Nationalgeographic.co.id - Ada saat-saat pesanan makanannya di restoran dan kafe diabaikan. Layanan yang dia terima buruk dibanding senyuman ke pelanggan lain.
Di lain waktu, ia telah di-catcall dan didekati laki-laki, kadang sendirian atau berpasangan, diminta berfoto dengan mereka.
Pujian yang datang kepadanya juga seringkali mengandung hinaan. "Saya telah diberi tahu bahwa saya terlalu cantik untuk menjadi hitam," cerita Nancy Lova, seorang pejalan perempuan berkulit hitam bertutur di CNN.
Namun ada tempat-tempat yang berbeda dalam tiap budaya di mana ia merasa seperti di rumah. Seperti Udaipur, Undia, di mana penduduk setempat menyambut dan berusaha cari tahu lebih tentang Lova tanpa memerhatikan warna kulitnya.
"Di sini, baik pria maupun wanita manis dan penuh hormat dan saya sering terlibat dalam percakapan yang bermakna dengan mereka di pasar, kuil, atau saat berkeliling dengan tuk-tuk," katanya.
Mereka berbicara tentang agama, makanan, dan dongeng India kuno.

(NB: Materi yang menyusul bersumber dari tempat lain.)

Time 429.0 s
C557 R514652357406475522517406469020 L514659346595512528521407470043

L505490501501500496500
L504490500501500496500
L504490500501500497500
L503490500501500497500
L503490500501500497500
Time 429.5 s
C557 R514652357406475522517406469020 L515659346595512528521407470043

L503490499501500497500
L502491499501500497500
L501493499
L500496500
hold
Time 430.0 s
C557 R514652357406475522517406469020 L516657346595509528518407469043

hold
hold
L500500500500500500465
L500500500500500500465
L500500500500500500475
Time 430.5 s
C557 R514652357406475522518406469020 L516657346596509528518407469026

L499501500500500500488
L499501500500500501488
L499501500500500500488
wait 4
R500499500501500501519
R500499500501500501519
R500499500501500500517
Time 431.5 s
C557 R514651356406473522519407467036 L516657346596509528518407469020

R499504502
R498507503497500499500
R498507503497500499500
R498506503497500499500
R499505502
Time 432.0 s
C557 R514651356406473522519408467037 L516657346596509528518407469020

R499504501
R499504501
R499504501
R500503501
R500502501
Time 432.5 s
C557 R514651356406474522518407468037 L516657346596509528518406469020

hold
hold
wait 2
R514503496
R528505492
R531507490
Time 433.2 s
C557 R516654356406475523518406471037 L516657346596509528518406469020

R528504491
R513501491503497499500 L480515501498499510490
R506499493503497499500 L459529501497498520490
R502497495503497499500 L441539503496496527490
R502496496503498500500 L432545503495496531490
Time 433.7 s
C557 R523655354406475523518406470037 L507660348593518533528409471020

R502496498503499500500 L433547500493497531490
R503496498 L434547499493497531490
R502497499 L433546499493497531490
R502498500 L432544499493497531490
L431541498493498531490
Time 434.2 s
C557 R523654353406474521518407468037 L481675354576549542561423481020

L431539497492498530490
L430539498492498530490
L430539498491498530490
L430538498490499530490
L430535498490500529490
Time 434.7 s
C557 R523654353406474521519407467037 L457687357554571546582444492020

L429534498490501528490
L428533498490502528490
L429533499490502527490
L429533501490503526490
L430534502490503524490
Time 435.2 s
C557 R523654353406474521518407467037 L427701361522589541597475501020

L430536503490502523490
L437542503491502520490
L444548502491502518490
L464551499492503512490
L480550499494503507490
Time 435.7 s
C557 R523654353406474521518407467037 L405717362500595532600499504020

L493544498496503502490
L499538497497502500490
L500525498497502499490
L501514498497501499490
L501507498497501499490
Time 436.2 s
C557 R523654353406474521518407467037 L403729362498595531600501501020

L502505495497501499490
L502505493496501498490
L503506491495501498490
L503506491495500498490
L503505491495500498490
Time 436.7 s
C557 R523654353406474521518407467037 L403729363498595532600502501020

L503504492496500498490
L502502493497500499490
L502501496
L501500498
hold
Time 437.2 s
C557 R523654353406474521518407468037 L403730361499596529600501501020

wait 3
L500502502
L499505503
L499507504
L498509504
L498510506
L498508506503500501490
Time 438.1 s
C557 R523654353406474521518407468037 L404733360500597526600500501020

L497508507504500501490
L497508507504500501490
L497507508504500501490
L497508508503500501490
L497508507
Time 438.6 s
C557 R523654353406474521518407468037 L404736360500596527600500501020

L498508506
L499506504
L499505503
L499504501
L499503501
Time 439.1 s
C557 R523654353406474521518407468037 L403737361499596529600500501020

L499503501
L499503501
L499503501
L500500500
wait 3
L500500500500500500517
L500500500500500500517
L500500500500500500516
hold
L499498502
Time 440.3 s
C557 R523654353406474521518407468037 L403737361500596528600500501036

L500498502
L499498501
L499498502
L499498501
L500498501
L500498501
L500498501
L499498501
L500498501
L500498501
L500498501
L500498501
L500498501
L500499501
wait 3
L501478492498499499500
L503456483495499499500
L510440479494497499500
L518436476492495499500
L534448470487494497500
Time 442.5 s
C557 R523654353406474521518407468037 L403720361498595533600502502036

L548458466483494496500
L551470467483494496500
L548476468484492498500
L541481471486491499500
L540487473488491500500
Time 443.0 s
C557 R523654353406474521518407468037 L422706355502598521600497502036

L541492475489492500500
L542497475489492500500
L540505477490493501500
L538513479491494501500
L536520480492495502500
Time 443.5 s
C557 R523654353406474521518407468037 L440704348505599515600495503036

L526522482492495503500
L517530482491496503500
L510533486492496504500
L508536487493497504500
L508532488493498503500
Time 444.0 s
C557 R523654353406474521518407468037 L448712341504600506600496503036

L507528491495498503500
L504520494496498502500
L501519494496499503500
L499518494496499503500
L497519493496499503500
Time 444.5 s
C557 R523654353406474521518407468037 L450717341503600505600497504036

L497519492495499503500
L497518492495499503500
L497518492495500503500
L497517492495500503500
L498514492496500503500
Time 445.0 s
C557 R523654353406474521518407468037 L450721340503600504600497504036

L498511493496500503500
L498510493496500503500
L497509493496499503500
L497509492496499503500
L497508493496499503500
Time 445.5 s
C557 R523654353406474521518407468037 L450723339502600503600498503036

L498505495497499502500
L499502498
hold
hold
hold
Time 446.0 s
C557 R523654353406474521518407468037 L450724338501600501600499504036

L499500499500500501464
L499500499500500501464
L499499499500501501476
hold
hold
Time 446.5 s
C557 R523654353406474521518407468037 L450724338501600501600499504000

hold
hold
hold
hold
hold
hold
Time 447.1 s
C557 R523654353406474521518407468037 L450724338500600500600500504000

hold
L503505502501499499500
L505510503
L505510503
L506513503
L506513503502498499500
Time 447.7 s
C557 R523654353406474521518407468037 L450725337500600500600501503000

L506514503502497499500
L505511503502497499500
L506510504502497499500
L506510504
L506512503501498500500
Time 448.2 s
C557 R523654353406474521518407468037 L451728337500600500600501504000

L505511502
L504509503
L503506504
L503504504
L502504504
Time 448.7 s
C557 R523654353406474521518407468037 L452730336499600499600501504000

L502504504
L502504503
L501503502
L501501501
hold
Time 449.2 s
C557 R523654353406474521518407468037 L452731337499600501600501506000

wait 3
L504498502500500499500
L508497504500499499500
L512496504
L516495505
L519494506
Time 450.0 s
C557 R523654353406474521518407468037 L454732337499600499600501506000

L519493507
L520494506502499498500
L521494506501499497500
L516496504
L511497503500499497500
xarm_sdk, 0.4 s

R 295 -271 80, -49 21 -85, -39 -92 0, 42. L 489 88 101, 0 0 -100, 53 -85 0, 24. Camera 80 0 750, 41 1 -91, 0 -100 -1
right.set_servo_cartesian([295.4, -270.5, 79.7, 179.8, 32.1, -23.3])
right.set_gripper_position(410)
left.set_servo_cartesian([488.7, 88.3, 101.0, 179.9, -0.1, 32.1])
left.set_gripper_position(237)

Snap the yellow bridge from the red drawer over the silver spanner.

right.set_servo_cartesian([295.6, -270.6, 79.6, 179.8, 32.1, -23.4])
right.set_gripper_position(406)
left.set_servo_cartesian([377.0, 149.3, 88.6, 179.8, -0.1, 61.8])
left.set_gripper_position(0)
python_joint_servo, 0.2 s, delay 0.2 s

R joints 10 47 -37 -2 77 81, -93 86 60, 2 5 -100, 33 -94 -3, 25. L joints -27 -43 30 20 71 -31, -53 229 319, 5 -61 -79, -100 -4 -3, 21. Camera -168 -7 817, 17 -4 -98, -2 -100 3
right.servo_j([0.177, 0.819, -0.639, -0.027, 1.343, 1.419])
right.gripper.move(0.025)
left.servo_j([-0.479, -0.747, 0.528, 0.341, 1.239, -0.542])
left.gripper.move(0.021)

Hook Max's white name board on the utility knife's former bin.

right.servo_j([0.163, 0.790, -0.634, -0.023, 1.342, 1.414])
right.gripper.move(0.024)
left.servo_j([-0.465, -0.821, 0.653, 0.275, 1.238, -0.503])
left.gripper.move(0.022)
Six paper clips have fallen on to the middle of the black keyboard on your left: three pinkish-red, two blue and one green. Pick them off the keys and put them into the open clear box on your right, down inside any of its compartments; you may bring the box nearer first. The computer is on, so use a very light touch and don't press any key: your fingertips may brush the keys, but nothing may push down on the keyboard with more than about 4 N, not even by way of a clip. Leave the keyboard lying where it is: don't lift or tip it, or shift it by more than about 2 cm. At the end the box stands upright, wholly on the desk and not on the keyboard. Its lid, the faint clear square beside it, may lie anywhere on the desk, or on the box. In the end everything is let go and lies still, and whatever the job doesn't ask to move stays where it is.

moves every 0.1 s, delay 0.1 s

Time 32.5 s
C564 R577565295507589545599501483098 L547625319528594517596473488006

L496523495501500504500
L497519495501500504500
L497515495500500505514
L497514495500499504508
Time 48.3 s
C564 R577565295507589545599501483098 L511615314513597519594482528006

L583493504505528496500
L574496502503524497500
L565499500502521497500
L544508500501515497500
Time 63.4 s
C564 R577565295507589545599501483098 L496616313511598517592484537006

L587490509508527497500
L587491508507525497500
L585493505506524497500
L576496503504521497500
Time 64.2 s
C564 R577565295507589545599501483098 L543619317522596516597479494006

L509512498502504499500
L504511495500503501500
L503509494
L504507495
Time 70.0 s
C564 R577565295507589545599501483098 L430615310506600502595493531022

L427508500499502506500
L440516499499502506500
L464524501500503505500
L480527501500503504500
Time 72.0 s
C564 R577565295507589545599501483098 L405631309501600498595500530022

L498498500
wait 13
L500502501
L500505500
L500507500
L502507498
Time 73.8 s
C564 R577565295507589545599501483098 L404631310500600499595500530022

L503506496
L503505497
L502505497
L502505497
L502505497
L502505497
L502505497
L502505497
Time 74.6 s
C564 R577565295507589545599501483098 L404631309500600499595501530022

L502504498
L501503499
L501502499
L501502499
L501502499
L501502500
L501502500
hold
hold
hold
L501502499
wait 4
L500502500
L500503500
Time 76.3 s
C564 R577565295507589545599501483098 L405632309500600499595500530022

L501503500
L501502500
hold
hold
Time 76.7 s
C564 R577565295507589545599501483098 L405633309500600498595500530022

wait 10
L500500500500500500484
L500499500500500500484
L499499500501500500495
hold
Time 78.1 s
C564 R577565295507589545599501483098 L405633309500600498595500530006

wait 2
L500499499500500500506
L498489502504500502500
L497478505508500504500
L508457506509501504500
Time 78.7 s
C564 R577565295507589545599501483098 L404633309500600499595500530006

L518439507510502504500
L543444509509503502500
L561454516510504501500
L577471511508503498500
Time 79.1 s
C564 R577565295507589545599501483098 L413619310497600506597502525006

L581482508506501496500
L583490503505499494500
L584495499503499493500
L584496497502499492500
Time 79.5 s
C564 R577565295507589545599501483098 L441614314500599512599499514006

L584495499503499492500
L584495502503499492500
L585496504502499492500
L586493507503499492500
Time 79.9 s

Hal itu membuat Lova merasa lebih dekat dengan India dan orang-orang di sana.
Baca Juga: Pusparagam Cycloop: Memuliakan Perempuan dengan Hutan Perempuan
Kecantikan hadir dalam berbagai bentuk, ukuran, dan warna, tetapi banyak negara dan kota memiliki standar kecantikannya sendiri.
Dari ritual peregangan telinga di beberapa bagian Afrika hingga pemakaian cincin kuningan yang berat di leher wanita di Myanmar, sampai taraf tertentu dapat dimengerti bagaimana sejarah panjang berbagai budaya berperan dalam bagaimana kecantikan terlihat di beberapa negara. tempat.